Специальная контрольная комиссия ТВ проверила осененный преступлением свой тайный архив, но ни о чем не известила заинтересованную общественность. Оставалась надежда на пани Дануту.
Телевизионщики перешептывались о каких-то секретных бумагах, которые преступникам удалось унести, и большинство склонялось к тому, что это были контракты. По мнению пани Дануты, бумаги более всего походили на контракты. А может, счета или расписки. И по мере активного обсуждения бумажки стали превращаться совсем уж в демонические документы, вплоть до судебных приговоров о смертной казни. И касались они якобы самого высокого руководства.
А специальная комиссия в лице комиссара Липовича отерла пот со лба и сделала доклад Гурскому.
О его реакции я могла кое-что узнать от Магды.
Ко мне она прилетела разъяренная, намереваясь закатить скандал за то, что я наслала на нее ментов, но быстро остыла. После того как я заявила, что номера телефонов — ее, Петрика и Островского — сообщила полиции без злого умысла, а исключительно для пользы дела.
— Как же! — фыркнула Магда. — Петрика нет на работе, Островский тоже где-то шляется, вот они и вцепились в меня.
— И что?
Вместо ответа она поинтересовалась — то, что у меня в руках, это еда для людей или как?
Я внимательно посмотрела на то, что держала. Поднос с колбасными обрезками, остатки макарон в соусе, жареная рыба… Все вполне аппетитно выглядит.
— Нет, это угощение для кошек. Они любят закусить перед ужином. Для людей у меня приготовлен креветочный салат.
— Диетический?
— Абсолютно!
— Не обижусь, если и мне малость выделишь. Нет, пришла я не есть, а сплетничать, но из-за ментов не успела пообедать.
Не тратя времени даром, я поставила на стол салатницу, тарелки, приборы. Магда как обычно, худела. Не потому, что была слишком толстая, а как раз для того, чтобы не растолстеть. Но от креветочного салата еще никто не растолстел. Магда накинулась на салат и принялась рассказывать.

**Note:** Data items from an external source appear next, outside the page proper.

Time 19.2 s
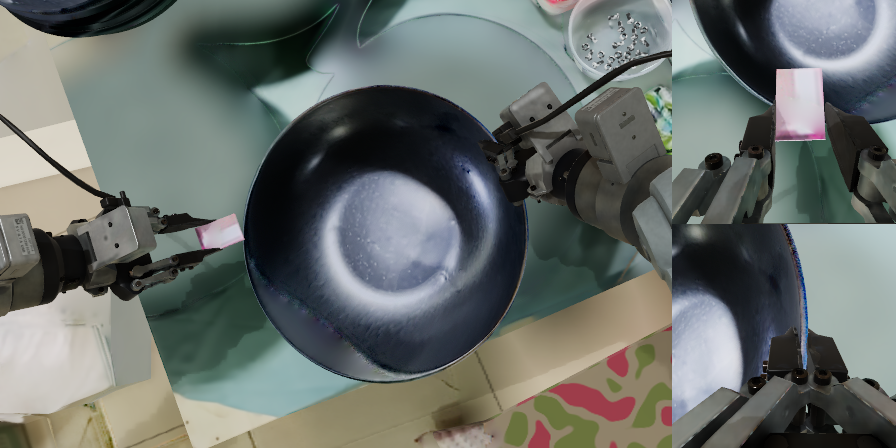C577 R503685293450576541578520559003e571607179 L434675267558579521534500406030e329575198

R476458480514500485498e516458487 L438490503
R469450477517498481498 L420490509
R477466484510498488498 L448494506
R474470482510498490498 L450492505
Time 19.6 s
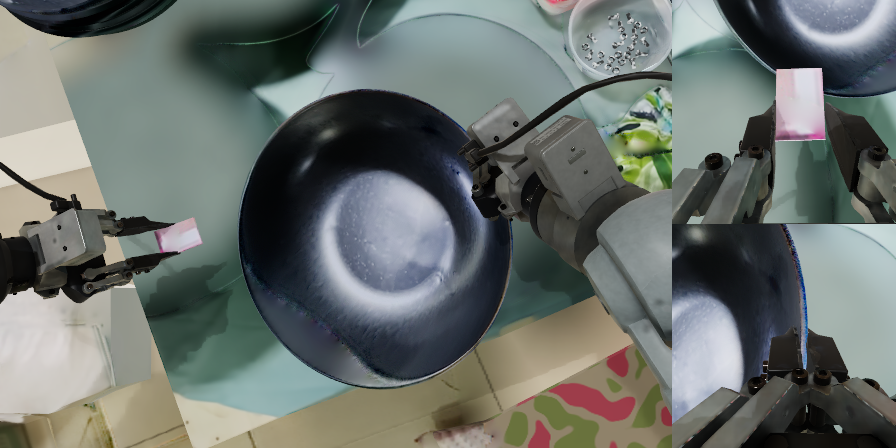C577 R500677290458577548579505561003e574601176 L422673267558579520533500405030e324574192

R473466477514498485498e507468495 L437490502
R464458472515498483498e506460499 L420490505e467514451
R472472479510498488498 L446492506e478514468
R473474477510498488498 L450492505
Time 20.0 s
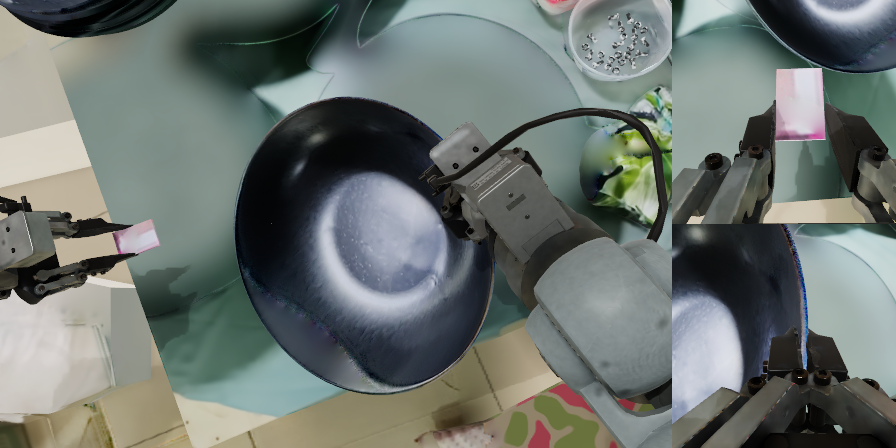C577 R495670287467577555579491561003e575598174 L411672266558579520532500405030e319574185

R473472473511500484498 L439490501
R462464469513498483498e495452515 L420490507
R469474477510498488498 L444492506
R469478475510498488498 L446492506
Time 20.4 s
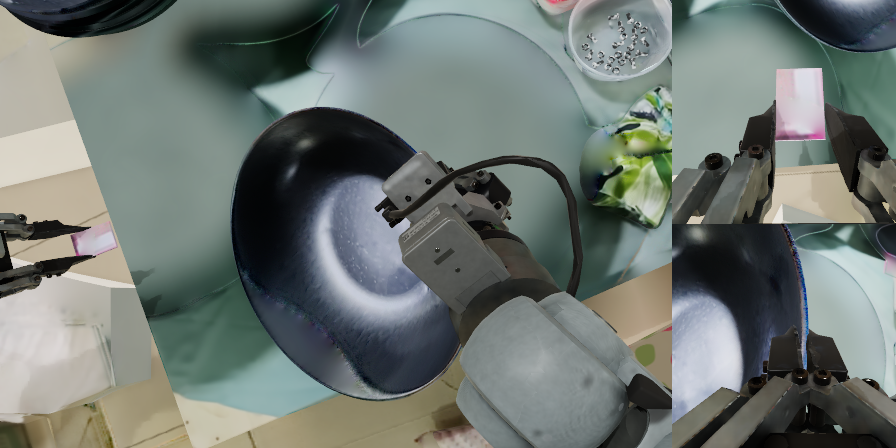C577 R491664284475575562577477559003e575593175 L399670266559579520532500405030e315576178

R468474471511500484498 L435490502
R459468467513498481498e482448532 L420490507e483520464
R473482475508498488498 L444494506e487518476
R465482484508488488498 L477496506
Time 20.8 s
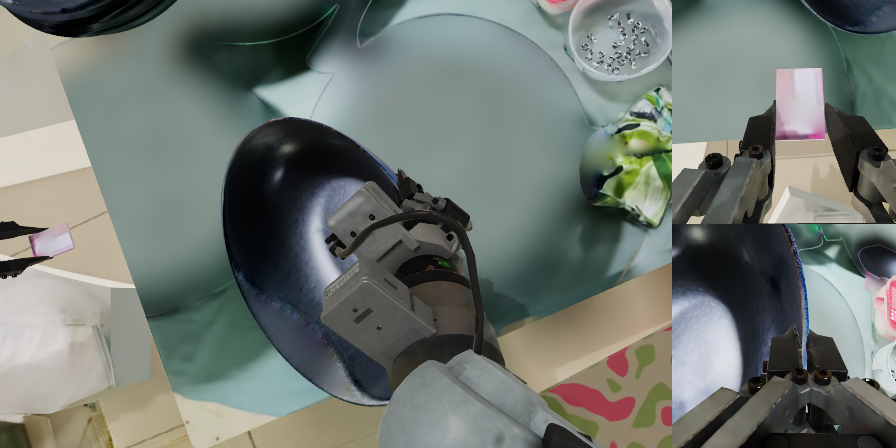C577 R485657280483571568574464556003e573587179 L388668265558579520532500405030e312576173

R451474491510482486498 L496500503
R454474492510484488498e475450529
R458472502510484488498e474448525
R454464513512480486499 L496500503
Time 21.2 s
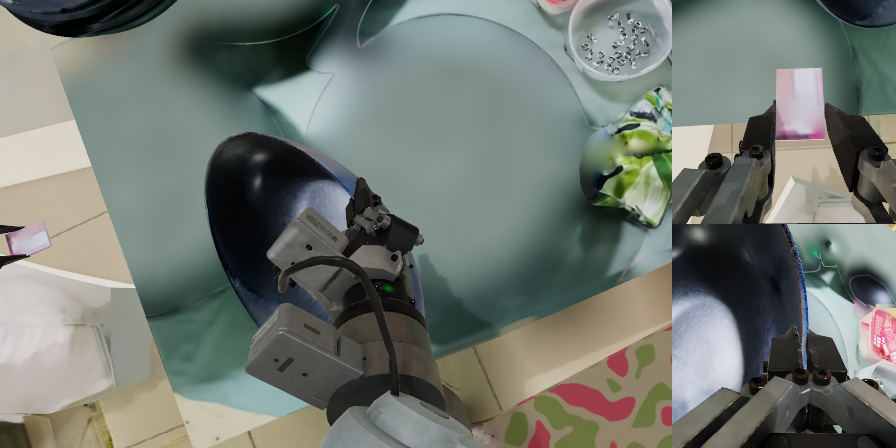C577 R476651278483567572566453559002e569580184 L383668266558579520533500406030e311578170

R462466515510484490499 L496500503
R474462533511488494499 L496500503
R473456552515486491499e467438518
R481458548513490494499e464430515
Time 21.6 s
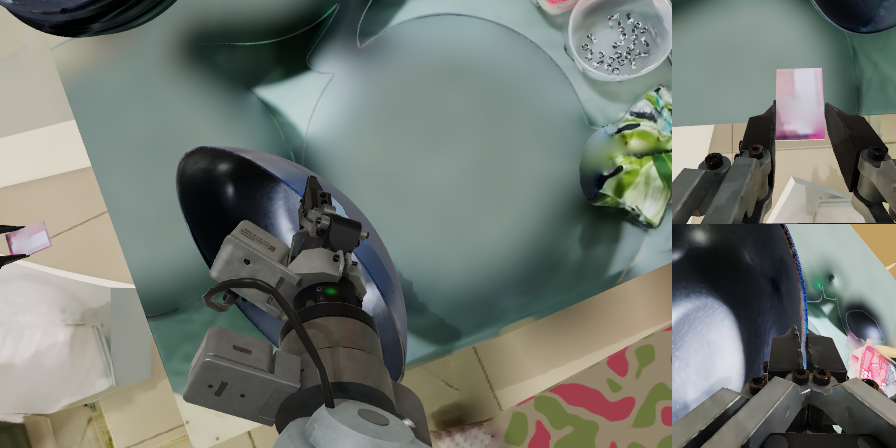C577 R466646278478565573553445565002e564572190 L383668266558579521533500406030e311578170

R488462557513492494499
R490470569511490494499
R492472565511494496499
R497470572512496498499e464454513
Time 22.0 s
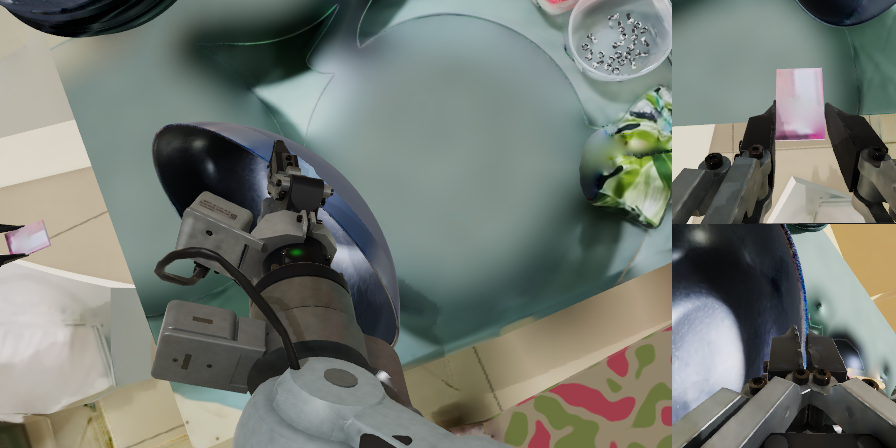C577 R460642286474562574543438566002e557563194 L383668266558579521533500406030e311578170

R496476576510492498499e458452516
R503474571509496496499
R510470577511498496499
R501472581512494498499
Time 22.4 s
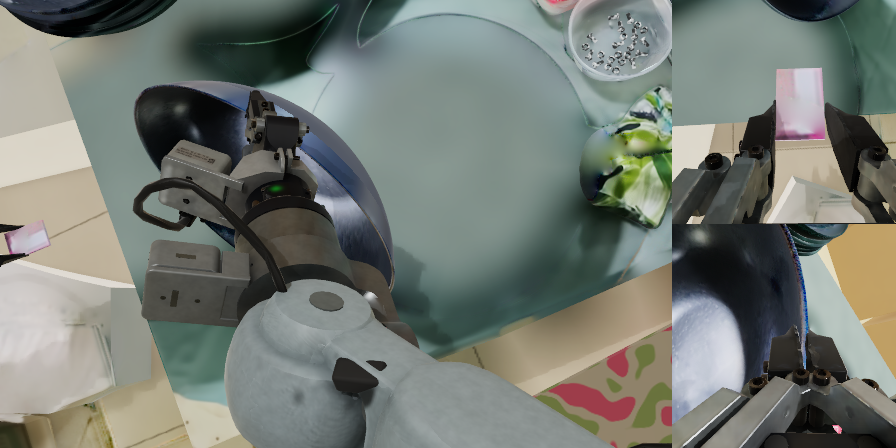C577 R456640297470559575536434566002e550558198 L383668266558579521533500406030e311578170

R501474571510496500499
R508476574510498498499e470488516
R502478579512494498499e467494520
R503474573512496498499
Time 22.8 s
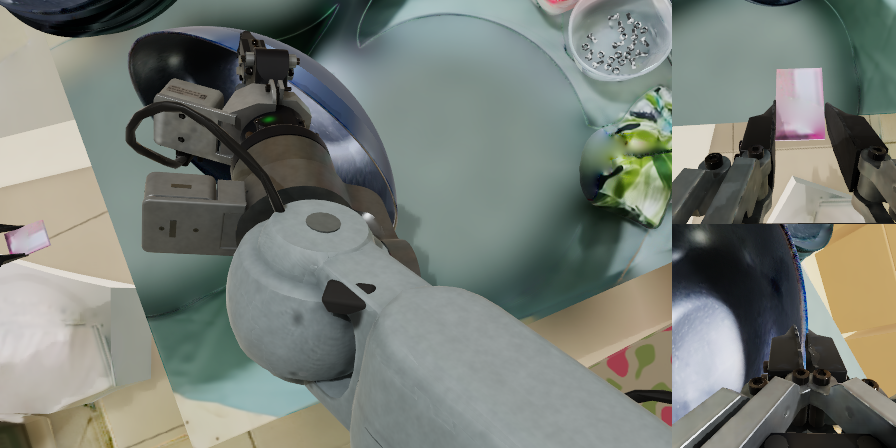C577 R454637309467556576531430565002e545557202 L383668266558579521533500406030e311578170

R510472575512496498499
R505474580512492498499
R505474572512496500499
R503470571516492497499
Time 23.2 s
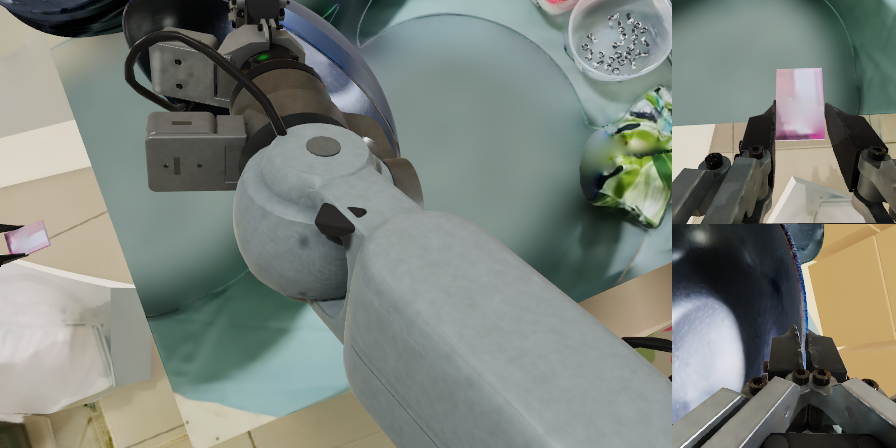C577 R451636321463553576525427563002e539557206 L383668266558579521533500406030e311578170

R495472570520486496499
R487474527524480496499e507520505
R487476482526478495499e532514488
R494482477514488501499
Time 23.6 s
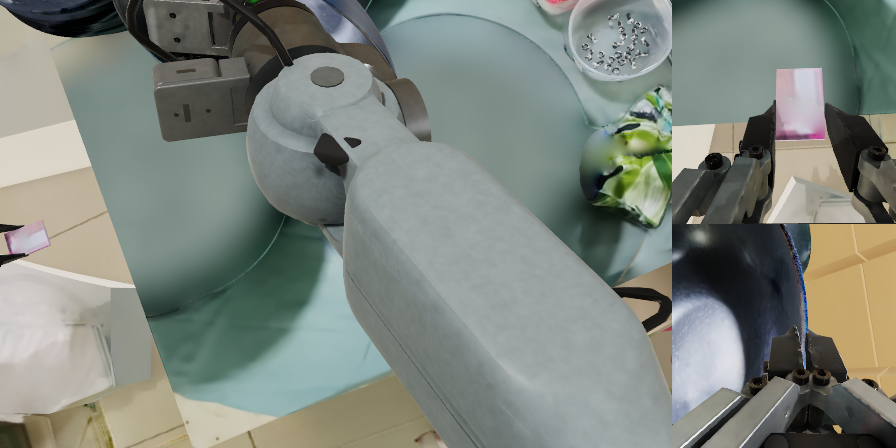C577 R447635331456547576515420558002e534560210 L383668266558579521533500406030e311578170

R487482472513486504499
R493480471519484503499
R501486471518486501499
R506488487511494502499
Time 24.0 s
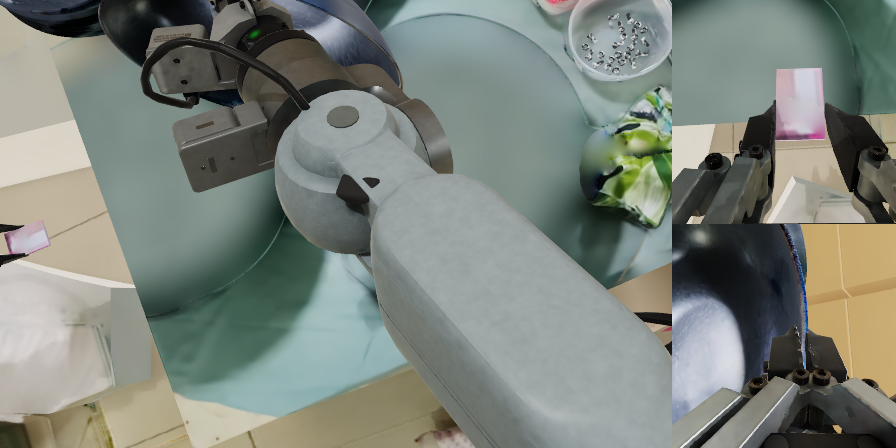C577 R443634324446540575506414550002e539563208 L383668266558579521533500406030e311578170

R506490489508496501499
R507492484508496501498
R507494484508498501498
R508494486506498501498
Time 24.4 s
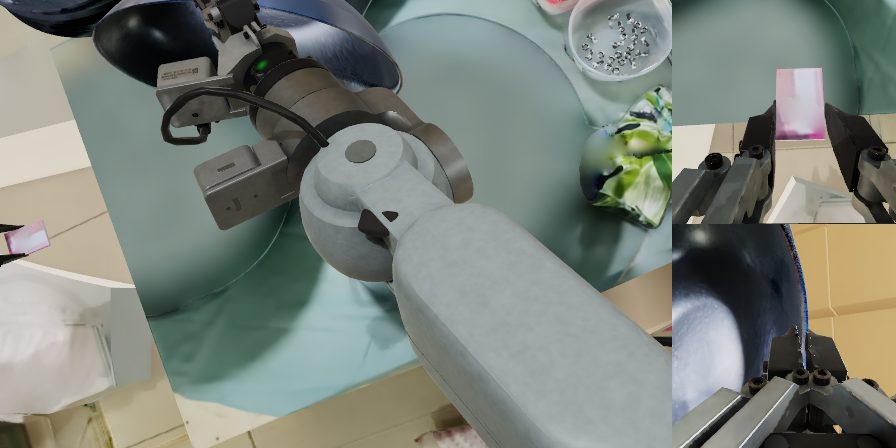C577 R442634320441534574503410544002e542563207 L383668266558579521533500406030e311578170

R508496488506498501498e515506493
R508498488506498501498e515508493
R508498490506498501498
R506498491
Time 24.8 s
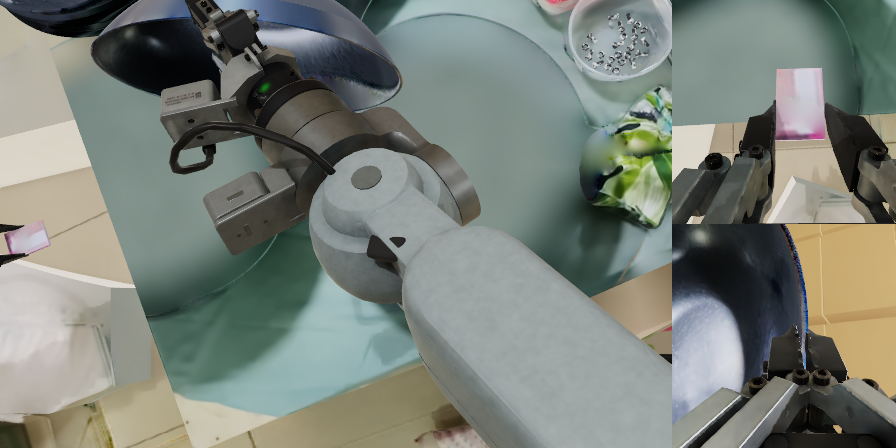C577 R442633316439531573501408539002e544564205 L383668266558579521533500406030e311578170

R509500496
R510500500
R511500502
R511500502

— Как ни странно, самым легким оказалось говорить о трупе Заморского, а вот о Яворчике… Вот когда мне досталось! Уж они меня мучили, уж они на меня давили, и так, и этак, я уподобилась макаронине, по которой проехал дорожный каток, и опять проехал, и опять… Для меня Яворчик совсем посторонний человек, о нем я ничего не знаю, а они нажимают и нажимают. И, чтобы им хоть что-то сказать, мне пришлось перемыть косточки чуть ли не всему телевидению. Труднее всего было обойти архив и кассеты с Эвой Марш, так что хваталась за кого попало! Впрочем, ничего особенно плохого я не сделала, и без меня в ТВ трепещут все, кто на должностях повыше уборщицы.
Меня это в определенной степени встревожило, и к чему людей допрашивать, если Эва Марш в безопасности и вне подозрений, но потом я сообразила, что не имею права так уж твердо этому верить, пока не получу от Ляльки подтверждения алиби Эвы.